Мне не нужно денег, или, лучше, мне не деньги нужны; даже и не могущество; мне нужно лишь то, что приобретается могуществом и чего никак нельзя приобрести без могущества: это уединенное и спокойное сознание силы! Вот самое полное определение свободы, над которым так бьётся мир! Свобода!  Я  начертал наконец это великое слово... Да, уединенное сознание силы - обаятельно и прекрасно. У меня сила, и  я  спокоен. Громы в руках Юпитера, и что ж: он спокоен; часто ли слышно, что он загремит? Дураку покажется, что он спит. А посади на место Юпитера какого-нибудь литератора или дуру деревенскую бабу - грому-то, грому-то что будет!

Будь только у меня могущество, рассуждал  я, мне и не понадобится оно вовсе; уверяю, что сам, по своей воле, займу везде последнее место. Будь  я  Ротшильд,  я  бы ходил в стареньком пальто и с зонтиком. Какое мне дело, что меня толкают на улице, что  я  принужден перебегать вприпрыжку по грязи, чтоб меня не раздавили извозчики. Сознание, что это  я  сам Ротшильд, даже веселило бы меня в ту минуту.  Я  знаю, что у меня может быть обед, как ни у кого, и первый в свете повар, с меня довольно, что  я  это знаю.  Я  съем кусок хлеба и ветчины и буду сыт моим сознанием.  Я  даже теперь так думаю.

Не  я  буду лезть в аристократию, а она полезет ко мне, не  я  буду гоняться за женщинами, а они набегут как вода, предлагая мне всё, что может предложить женщина. «Пошлые» прибегут за деньгами, а умных привлечет любопытство к странному, гордому, закрытому и ко всему равнодушному существу.  Я  буду ласков и с теми и с другими и, может быть, дам им денег, но сам от них ничего не возьму.

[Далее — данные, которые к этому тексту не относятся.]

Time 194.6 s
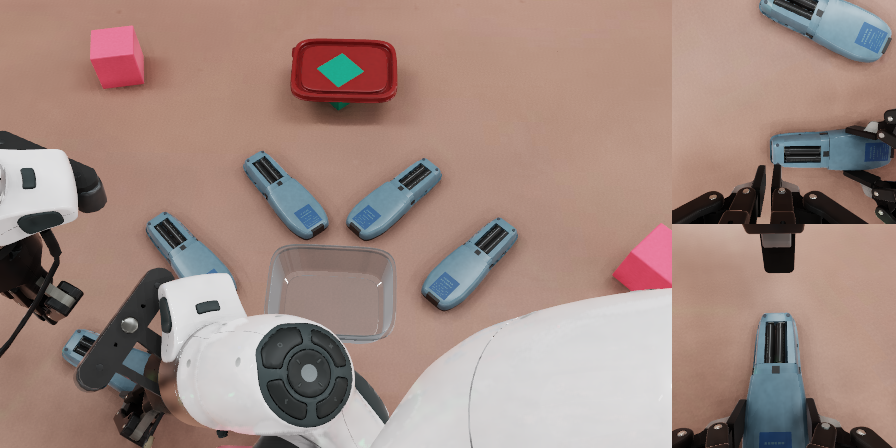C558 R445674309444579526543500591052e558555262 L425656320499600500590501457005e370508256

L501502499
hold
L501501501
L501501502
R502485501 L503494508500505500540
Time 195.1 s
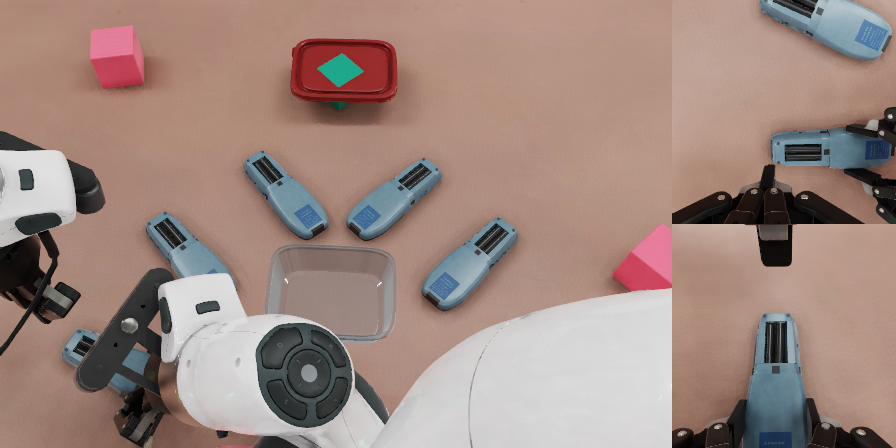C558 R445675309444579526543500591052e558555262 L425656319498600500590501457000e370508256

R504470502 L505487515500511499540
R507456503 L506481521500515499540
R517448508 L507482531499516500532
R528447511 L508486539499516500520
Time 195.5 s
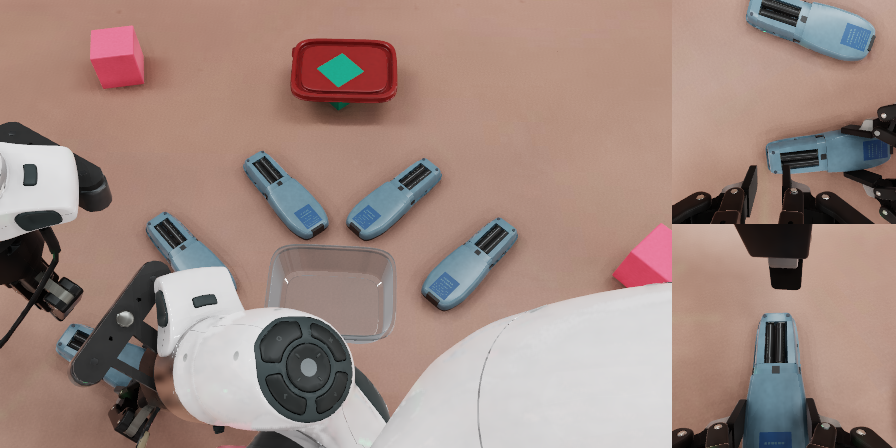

Любопытство рождает страсть, может быть,  я  и внушу страсть. Они уйдут ни с чем, уверяю вас, только разве с подарками.  Я  только вдвое стану для них любопытнее. ... с меня довольно Сего сознанья. […]

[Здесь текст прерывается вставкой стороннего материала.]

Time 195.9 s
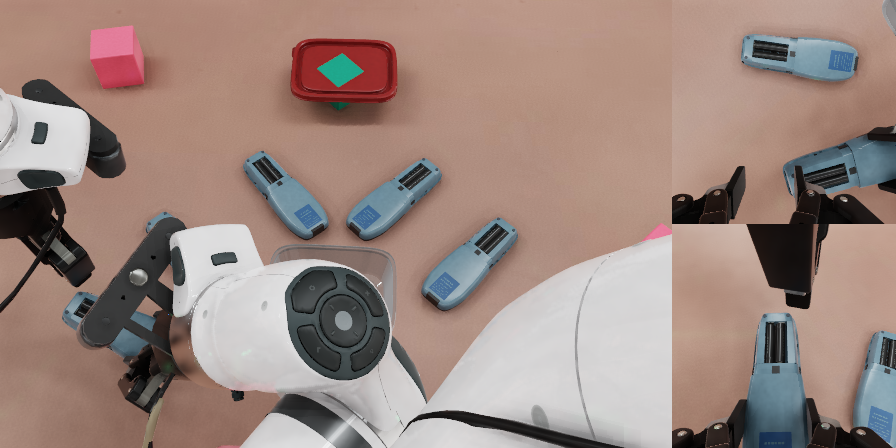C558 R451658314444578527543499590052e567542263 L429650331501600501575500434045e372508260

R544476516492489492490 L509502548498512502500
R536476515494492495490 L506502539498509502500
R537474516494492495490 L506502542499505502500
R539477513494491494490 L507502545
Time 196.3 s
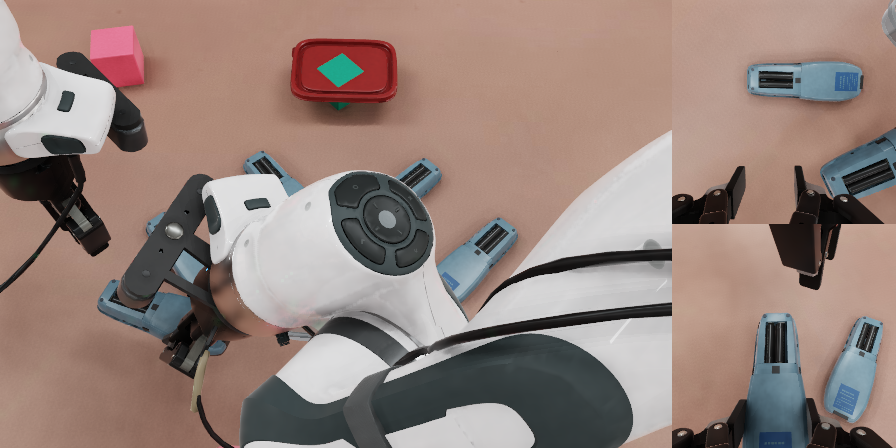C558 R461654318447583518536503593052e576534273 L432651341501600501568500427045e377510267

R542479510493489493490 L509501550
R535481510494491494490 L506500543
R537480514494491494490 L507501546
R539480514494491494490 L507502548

 Да, моя «идея» - это та крепость, в которую  я  всегда и во всяком случае могу скрыться от всех людей, хотя бы и нищим, умершим на пароходе. Вот моя поэма! И знайте, что мне именно нужна моя порочная воля вся, - единственно чтоб доказать самому себе, что  я  в силах от неё отказаться.  Без сомнения, возразят, что это уж поэзия и что никогда  я  не выпущу миллионов, если они попадутся, и не обращусь в саратовского нищего. Может быть, и не выпущу;  я  начертал лишь идеал моей мысли. Но прибавлю уже серьёзно: если б  я  дошёл, в накоплении богатства, до такой цифры, как у Ротшильда, то действительно могло бы кончиться тем, что  я  бросил бы их обществу. (Впрочем, раньше ротшильдской цифры трудно бы было это исполнить.) И не половину бы отдал, потому что тогда вышла бы одна пошлость:  я  стал бы только вдвое беднее и больше ничего; но именно все, все до копейки, потому что, став нищим,  я  вдруг стал бы вдвое богаче Ротшильда! Если этого не поймут, то  я  не виноват; разъяснять не буду!

«Факирство, поэзия ничтожества и бессилия! - решат люди, - торжество бесталанности и средины». Да, сознаюсь, что отчасти торжество и бесталанности и средины, но вряд ли бессилия. Мне нравилось ужасно представлять себе существо, именно бесталанное  и  серединное, стоящее перед миром  и  говорящее ему с улыбкой: вы Галилеи  и  Коперники, Карлы Великие  и  Наполеоны, вы Пушкины  и  Шекспиры, вы фельдмаршалы  и  гофмаршалы, а вот  я  -  бездарность  и  незаконность, и всё-таки выше вас, потому что вы сами этому подчинились. Сознаюсь, я доводил эту фантазию до таких окраин, что похеривал даже самое образование. Мне казалось, что красивее будет, если человек этот будет даже грязно необразованным. Эта, уже утрированная, мечта повлияла даже тогда на мой успех в седьмом классе гимназии; я перестал учиться именно из фанатизма: без образования будто прибавлялось красоты к идеалу. Теперь я изменил убеждение в этом пункте; образование не помешает.

Господа, неужели независимость мысли, хотя бы и самая малая, столь тяжела для вас? Блажен, кто имеет идеал красоты, хотя бы даже ошибочный! Но в свой я верую. Я только не так изложил его, неумело, азбучно. Через десять лет, конечно, изложил бы лучше. А это сберегу на память».